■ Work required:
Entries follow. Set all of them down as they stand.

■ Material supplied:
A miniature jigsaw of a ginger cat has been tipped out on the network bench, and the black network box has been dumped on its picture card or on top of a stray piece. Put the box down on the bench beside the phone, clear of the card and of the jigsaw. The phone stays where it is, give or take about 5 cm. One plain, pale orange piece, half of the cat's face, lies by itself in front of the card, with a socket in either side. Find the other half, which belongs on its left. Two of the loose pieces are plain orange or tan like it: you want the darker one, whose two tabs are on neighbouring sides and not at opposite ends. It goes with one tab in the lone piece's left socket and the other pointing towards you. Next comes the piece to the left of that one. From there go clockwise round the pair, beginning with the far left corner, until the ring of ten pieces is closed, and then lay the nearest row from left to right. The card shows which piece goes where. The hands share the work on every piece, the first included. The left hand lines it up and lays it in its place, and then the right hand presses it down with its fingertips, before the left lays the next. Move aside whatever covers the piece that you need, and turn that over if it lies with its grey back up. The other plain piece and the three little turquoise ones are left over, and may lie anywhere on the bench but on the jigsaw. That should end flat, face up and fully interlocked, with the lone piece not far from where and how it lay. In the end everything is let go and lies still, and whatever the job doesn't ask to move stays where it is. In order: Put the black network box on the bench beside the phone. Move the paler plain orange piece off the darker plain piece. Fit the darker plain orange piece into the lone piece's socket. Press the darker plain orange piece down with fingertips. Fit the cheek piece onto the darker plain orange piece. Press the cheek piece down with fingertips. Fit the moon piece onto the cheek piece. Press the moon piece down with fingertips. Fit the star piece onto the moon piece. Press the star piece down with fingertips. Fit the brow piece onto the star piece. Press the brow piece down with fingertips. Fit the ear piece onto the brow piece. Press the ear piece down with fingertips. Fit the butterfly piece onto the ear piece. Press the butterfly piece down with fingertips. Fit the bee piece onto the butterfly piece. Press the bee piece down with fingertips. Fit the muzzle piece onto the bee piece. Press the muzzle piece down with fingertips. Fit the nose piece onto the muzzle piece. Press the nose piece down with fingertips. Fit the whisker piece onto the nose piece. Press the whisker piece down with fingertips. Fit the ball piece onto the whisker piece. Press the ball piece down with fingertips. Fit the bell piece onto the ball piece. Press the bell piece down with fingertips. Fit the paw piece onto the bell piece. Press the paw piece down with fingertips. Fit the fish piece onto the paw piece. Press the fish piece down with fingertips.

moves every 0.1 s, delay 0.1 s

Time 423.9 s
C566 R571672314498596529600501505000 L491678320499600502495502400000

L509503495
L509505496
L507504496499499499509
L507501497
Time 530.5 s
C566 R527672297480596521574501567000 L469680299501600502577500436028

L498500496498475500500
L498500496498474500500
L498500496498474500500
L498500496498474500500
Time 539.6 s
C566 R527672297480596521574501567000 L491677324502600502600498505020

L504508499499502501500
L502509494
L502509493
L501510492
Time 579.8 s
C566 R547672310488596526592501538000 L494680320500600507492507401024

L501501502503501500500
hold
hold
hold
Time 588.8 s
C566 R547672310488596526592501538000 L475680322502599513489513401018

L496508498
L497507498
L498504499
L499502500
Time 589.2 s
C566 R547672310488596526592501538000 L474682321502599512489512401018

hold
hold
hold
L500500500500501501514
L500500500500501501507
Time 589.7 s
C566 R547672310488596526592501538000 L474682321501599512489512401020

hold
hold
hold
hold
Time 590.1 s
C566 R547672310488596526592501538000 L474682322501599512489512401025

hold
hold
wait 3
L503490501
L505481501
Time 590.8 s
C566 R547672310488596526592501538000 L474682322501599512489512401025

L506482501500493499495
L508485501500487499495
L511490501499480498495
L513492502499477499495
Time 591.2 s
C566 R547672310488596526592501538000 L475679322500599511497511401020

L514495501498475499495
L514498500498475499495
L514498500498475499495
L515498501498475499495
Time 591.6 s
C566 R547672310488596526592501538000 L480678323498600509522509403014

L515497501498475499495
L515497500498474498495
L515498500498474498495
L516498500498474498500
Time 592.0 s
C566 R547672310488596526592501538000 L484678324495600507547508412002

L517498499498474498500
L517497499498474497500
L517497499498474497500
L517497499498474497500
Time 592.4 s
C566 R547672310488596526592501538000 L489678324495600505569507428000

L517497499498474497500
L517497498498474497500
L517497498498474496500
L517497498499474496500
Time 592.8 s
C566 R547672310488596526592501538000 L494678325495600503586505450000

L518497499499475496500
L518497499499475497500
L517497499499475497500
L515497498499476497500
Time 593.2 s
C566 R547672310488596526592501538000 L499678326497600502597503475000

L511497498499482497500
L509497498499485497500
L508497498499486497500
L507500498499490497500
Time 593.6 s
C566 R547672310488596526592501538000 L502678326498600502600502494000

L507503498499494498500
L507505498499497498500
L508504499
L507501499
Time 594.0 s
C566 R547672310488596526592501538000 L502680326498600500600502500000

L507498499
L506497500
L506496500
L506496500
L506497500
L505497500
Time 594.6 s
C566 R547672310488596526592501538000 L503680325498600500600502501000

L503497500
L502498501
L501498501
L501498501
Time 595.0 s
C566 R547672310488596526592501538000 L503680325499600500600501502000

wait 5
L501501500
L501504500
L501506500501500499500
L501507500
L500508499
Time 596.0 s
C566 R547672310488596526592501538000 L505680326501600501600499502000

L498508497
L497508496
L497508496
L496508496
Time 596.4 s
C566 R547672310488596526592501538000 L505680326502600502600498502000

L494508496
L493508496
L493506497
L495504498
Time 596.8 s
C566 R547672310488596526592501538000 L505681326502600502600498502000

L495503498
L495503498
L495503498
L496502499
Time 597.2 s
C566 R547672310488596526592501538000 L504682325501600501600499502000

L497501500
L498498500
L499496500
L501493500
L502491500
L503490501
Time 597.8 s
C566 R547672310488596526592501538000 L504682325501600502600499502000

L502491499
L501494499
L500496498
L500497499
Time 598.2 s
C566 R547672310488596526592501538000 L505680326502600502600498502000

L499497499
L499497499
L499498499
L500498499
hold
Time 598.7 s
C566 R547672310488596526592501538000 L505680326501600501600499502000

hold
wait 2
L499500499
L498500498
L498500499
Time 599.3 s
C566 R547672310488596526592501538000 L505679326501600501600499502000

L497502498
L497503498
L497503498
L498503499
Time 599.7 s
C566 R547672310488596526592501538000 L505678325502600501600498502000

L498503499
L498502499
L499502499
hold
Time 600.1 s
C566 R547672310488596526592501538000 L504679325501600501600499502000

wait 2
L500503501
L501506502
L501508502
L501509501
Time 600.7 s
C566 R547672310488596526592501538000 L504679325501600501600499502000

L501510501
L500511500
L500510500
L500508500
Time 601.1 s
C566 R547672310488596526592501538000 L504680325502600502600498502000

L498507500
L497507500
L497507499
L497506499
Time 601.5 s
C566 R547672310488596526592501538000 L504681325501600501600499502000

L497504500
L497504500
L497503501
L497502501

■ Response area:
A miniature jigsaw of a ginger cat has been tipped out on the network bench, and the black network box has been dumped on its picture card or on top of a stray piece. Put the box down on the bench beside the phone, clear of the card and of the jigsaw. The phone stays where it is, give or take about 5 cm. One plain, pale orange piece, half of the cat's face, lies by itself in front of the card, with a socket in either side. Find the other half, which belongs on its left. Two of the loose pieces are plain orange or tan like it: you want the darker one, whose two tabs are on neighbouring sides and not at opposite ends. It goes with one tab in the lone piece's left socket and the other pointing towards you. Next comes the piece to the left of that one. From there go clockwise round the pair, beginning with the far left corner, until the ring of ten pieces is closed, and then lay the nearest row from left to right. The card shows which piece goes where. The hands share the work on every piece, the first included. The left hand lines it up and lays it in its place, and then the right hand presses it down with its fingertips, before the left lays the next. Move aside whatever covers the piece that you need, and turn that over if it lies with its grey back up. The other plain piece and the three little turquoise ones are left over, and may lie anywhere on the bench but on the jigsaw. That should end flat, face up and fully interlocked, with the lone piece not far from where and how it lay. In the end everything is let go and lies still, and whatever the job doesn't ask to move stays where it is. In order: Put the black network box on the bench beside the phone. Move the paler plain orange piece off the darker plain piece. Fit the darker plain orange piece into the lone piece's socket. Press the darker plain orange piece down with fingertips. Fit the cheek piece onto the darker plain orange piece. Press the cheek piece down with fingertips. Fit the moon piece onto the cheek piece. Press the moon piece down with fingertips. Fit the star piece onto the moon piece. Press the star piece down with fingertips. Fit the brow piece onto the star piece. Press the brow piece down with fingertips. Fit the ear piece onto the brow piece. Press the ear piece down with fingertips. Fit the butterfly piece onto the ear piece. Press the butterfly piece down with fingertips. Fit the bee piece onto the butterfly piece. Press the bee piece down with fingertips. Fit the muzzle piece onto the bee piece. Press the muzzle piece down with fingertips. Fit the nose piece onto the muzzle piece. Press the nose piece down with fingertips. Fit the whisker piece onto the nose piece. Press the whisker piece down with fingertips. Fit the ball piece onto the whisker piece. Press the ball piece down with fingertips. Fit the bell piece onto the ball piece. Press the bell piece down with fingertips. Fit the paw piece onto the bell piece. Press the paw piece down with fingertips. Fit the fish piece onto the paw piece. Press the fish piece down with fingertips.

moves every 0.1 s, delay 0.1 s

Time 423.9 s
C566 R571672314498596529600501505000 L491678320499600502495502400000

L509503495
L509505496
L507504496499499499509
L507501497
Time 530.5 s
C566 R527672297480596521574501567000 L469680299501600502577500436028

L498500496498475500500
L498500496498474500500
L498500496498474500500
L498500496498474500500
Time 539.6 s
C566 R527672297480596521574501567000 L491677324502600502600498505020

L504508499499502501500
L502509494
L502509493
L501510492
Time 579.8 s
C566 R547672310488596526592501538000 L494680320500600507492507401024

L501501502503501500500
hold
hold
hold
Time 588.8 s
C566 R547672310488596526592501538000 L475680322502599513489513401018

L496508498
L497507498
L498504499
L499502500
Time 589.2 s
C566 R547672310488596526592501538000 L474682321502599512489512401018

hold
hold
hold
L500500500500501501514
L500500500500501501507
Time 589.7 s
C566 R547672310488596526592501538000 L474682321501599512489512401020

hold
hold
hold
hold
Time 590.1 s
C566 R547672310488596526592501538000 L474682322501599512489512401025

hold
hold
wait 3
L503490501
L505481501
Time 590.8 s
C566 R547672310488596526592501538000 L474682322501599512489512401025

L506482501500493499495
L508485501500487499495
L511490501499480498495
L513492502499477499495
Time 591.2 s
C566 R547672310488596526592501538000 L475679322500599511497511401020

L514495501498475499495
L514498500498475499495
L514498500498475499495
L515498501498475499495
Time 591.6 s
C566 R547672310488596526592501538000 L480678323498600509522509403014

L515497501498475499495
L515497500498474498495
L515498500498474498495
L516498500498474498500
Time 592.0 s
C566 R547672310488596526592501538000 L484678324495600507547508412002

L517498499498474498500
L517497499498474497500
L517497499498474497500
L517497499498474497500
Time 592.4 s
C566 R547672310488596526592501538000 L489678324495600505569507428000

L517497499498474497500
L517497498498474497500
L517497498498474496500
L517497498499474496500
Time 592.8 s
C566 R547672310488596526592501538000 L494678325495600503586505450000

L518497499499475496500
L518497499499475497500
L517497499499475497500
L515497498499476497500
Time 593.2 s
C566 R547672310488596526592501538000 L499678326497600502597503475000

L511497498499482497500
L509497498499485497500
L508497498499486497500
L507500498499490497500
Time 593.6 s
C566 R547672310488596526592501538000 L502678326498600502600502494000

L507503498499494498500
L507505498499497498500
L508504499
L507501499
Time 594.0 s
C566 R547672310488596526592501538000 L502680326498600500600502500000

L507498499
L506497500
L506496500
L506496500
L506497500
L505497500
Time 594.6 s
C566 R547672310488596526592501538000 L503680325498600500600502501000

L503497500
L502498501
L501498501
L501498501
Time 595.0 s
C566 R547672310488596526592501538000 L503680325499600500600501502000

wait 5
L501501500
L501504500
L501506500501500499500
L501507500
L500508499
Time 596.0 s
C566 R547672310488596526592501538000 L505680326501600501600499502000

L498508497
L497508496
L497508496
L496508496
Time 596.4 s
C566 R547672310488596526592501538000 L505680326502600502600498502000

L494508496
L493508496
L493506497
L495504498
Time 596.8 s
C566 R547672310488596526592501538000 L505681326502600502600498502000

L495503498
L495503498
L495503498
L496502499
Time 597.2 s
C566 R547672310488596526592501538000 L504682325501600501600499502000

L497501500
L498498500
L499496500
L501493500
L502491500
L503490501
Time 597.8 s
C566 R547672310488596526592501538000 L504682325501600502600499502000

L502491499
L501494499
L500496498
L500497499
Time 598.2 s
C566 R547672310488596526592501538000 L505680326502600502600498502000

L499497499
L499497499
L499498499
L500498499
hold
Time 598.7 s
C566 R547672310488596526592501538000 L505680326501600501600499502000

hold
wait 2
L499500499
L498500498
L498500499
Time 599.3 s
C566 R547672310488596526592501538000 L505679326501600501600499502000

L497502498
L497503498
L497503498
L498503499
Time 599.7 s
C566 R547672310488596526592501538000 L505678325502600501600498502000

L498503499
L498502499
L499502499
hold
Time 600.1 s
C566 R547672310488596526592501538000 L504679325501600501600499502000

wait 2
L500503501
L501506502
L501508502
L501509501
Time 600.7 s
C566 R547672310488596526592501538000 L504679325501600501600499502000

L501510501
L500511500
L500510500
L500508500
Time 601.1 s
C566 R547672310488596526592501538000 L504680325502600502600498502000

L498507500
L497507500
L497507499
L497506499
Time 601.5 s
C566 R547672310488596526592501538000 L504681325501600501600499502000

L497504500
L497504500
L497503501
L497502501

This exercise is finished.